Find lookalike chemicals with flexible metrics and weights. Paste your dataset, then search instantly here. Download clean reports for meetings, audits, and research teams.
This sample matches the dataset template used by the tool.
| Name | Formula | MW | logP | HBD | HBA | TPSA | RotB | Arom |
|---|---|---|---|---|---|---|---|---|
| Caffeine | C8H10N4O2 | 194.19 | -0.1 | 0 | 4 | 61.8 | 0 | 2 |
| Aspirin | C9H8O4 | 180.16 | 1.2 | 1 | 4 | 63.6 | 3 | 1 |
| Acetaminophen | C8H9NO2 | 151.16 | 0.5 | 1 | 2 | 49.3 | 1 | 1 |
| Ibuprofen | C13H18O2 | 206.28 | 3.5 | 1 | 2 | 37.3 | 4 | 1 |
| Benzene | C6H6 | 78.11 | 2.1 | 0 | 0 | 0.0 | 0 | 1 |
| Ethanol | C2H6O | 46.07 | -0.3 | 1 | 1 | 20.2 | 0 | 0 |
This tool converts each compound into a weighted feature vector. Features can include numeric descriptors and optional atom-count features parsed from the molecular formula.

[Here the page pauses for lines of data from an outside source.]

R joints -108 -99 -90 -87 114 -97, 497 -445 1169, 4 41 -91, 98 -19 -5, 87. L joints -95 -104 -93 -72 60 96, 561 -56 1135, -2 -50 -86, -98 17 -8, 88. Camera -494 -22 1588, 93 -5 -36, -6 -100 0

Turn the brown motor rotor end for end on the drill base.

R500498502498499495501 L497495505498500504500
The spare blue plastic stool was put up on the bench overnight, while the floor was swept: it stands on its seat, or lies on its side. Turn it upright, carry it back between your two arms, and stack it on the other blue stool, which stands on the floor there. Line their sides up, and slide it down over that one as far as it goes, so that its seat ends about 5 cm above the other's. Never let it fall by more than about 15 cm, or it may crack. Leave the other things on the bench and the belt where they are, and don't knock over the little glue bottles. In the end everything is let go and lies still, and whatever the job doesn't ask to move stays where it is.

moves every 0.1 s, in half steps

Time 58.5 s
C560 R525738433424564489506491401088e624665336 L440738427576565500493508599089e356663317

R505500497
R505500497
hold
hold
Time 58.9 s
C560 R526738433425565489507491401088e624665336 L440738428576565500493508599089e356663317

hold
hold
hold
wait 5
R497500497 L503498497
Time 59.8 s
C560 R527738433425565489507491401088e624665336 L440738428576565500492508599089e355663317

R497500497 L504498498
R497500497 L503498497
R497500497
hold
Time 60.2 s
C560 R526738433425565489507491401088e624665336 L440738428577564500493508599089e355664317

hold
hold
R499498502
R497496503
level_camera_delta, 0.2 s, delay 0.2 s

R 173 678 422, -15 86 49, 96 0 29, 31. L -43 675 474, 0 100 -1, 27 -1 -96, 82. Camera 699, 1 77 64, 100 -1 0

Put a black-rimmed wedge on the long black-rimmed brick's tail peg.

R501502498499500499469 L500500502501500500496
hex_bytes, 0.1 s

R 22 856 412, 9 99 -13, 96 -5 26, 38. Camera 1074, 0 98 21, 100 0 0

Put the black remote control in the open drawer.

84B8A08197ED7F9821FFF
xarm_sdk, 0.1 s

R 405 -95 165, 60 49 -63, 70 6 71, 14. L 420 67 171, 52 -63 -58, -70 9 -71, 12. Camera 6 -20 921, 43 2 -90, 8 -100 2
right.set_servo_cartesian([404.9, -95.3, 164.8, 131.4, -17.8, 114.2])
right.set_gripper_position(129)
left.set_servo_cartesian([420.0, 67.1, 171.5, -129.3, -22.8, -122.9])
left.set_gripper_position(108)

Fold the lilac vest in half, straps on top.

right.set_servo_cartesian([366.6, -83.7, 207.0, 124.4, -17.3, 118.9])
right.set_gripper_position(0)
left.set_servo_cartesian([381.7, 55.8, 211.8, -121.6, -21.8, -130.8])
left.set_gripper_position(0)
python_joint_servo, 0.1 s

Euclidean option uses distance = √Σ(Aᵢ − Bᵢ)² and converts it to similarity as 1/(1+distance).
Similarity screening speeds early discovery by ranking close analogs. In a 5,000-compound library, filtering to the top 50 candidates cuts wet-lab work by 99%. Researchers use similarity to find replacements for restricted solvents, identify scaffold hops, and cluster impurities around a known contaminant. This tool keeps the workflow lightweight: paste descriptors, score, and export.
The calculator combines physicochemical descriptors with optional formula atom counts. Typical ranges are MW 40-800 g/mol, logP -1.0-6.0, TPSA 0-200 A^2, HBD 0-8, HBA 0-12, rotatable bonds 0-15, and aromatic rings 0-6. When formulas are supplied, counts for C, H, N, O, S, P, F, Cl, Br, and I add compositional context.

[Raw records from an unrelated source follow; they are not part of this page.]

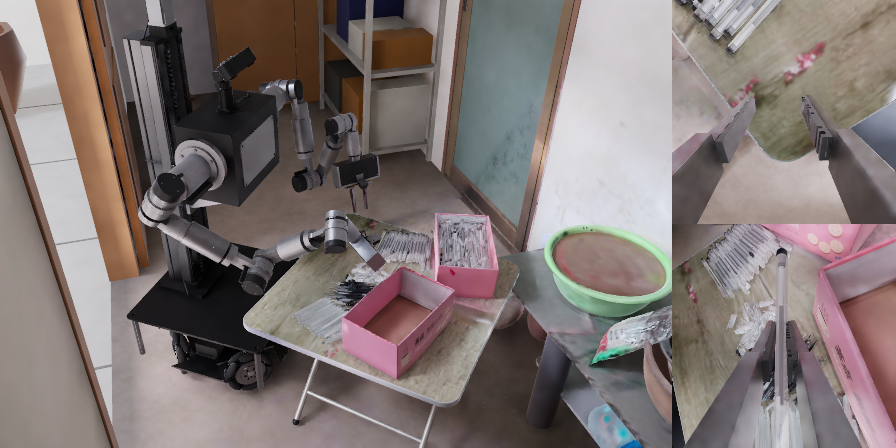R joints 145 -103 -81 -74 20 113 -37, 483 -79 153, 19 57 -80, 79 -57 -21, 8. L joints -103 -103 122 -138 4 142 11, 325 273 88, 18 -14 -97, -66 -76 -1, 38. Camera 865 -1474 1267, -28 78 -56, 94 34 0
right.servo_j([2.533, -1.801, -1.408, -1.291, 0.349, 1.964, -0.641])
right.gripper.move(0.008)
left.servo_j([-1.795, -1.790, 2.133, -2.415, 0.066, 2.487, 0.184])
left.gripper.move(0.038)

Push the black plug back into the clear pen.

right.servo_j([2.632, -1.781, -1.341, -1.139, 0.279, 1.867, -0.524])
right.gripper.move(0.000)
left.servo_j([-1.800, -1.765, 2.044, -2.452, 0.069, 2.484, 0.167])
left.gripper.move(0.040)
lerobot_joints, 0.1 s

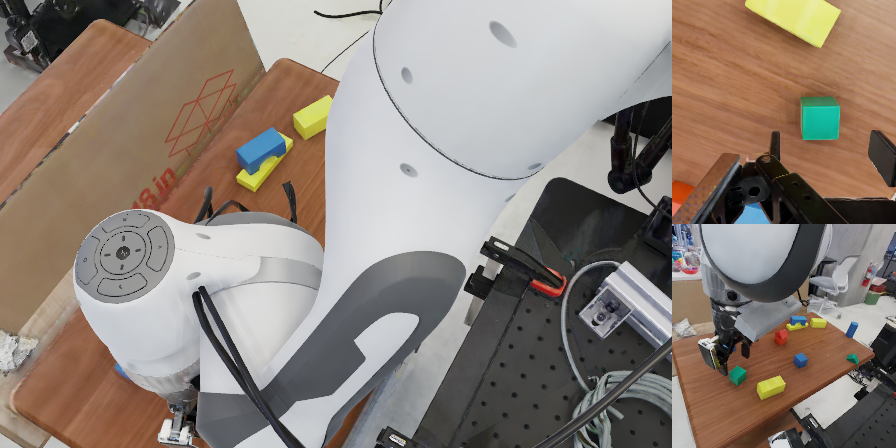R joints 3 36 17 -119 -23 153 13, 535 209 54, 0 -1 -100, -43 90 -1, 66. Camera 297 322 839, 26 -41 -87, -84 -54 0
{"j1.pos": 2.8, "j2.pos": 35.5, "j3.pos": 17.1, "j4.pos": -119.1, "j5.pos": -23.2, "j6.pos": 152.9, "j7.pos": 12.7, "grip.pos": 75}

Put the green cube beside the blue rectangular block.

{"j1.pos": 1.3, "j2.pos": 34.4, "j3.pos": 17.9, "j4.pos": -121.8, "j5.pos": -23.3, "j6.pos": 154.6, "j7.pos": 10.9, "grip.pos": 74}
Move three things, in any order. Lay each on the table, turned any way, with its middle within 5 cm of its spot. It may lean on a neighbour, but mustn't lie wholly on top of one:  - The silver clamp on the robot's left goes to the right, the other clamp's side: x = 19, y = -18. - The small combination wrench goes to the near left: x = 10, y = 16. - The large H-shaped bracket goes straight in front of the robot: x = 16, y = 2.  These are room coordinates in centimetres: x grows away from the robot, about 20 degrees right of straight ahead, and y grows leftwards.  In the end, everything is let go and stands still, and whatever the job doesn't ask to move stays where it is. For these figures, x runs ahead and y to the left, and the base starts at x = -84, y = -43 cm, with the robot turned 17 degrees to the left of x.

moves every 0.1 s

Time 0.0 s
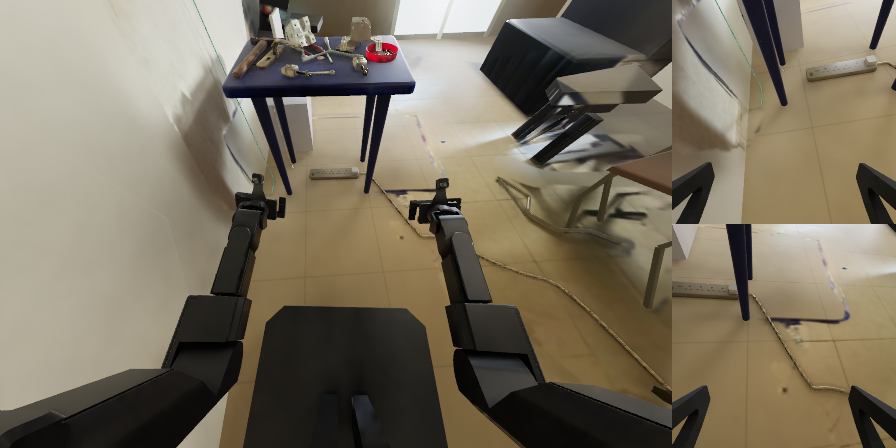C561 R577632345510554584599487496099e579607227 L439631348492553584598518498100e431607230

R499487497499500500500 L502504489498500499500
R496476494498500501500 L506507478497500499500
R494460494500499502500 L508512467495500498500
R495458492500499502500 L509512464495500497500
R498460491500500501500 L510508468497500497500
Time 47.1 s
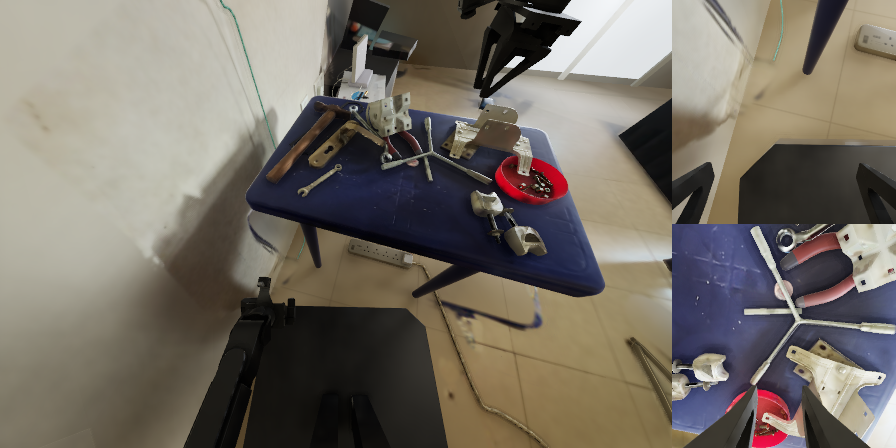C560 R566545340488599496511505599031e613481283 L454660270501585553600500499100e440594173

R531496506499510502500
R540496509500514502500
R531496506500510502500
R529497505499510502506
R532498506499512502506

Raw descriptors can differ by orders of magnitude, so scaling matters. Z-score scaling centers each feature to mean 0 and standard deviation 1, preventing MW from dominating TPSA. Min-max scaling maps features to 0-1, which is useful for bounded inputs. Weights let you emphasize what matters; for example, set logP weight to 2.0 when permeability drives similarity.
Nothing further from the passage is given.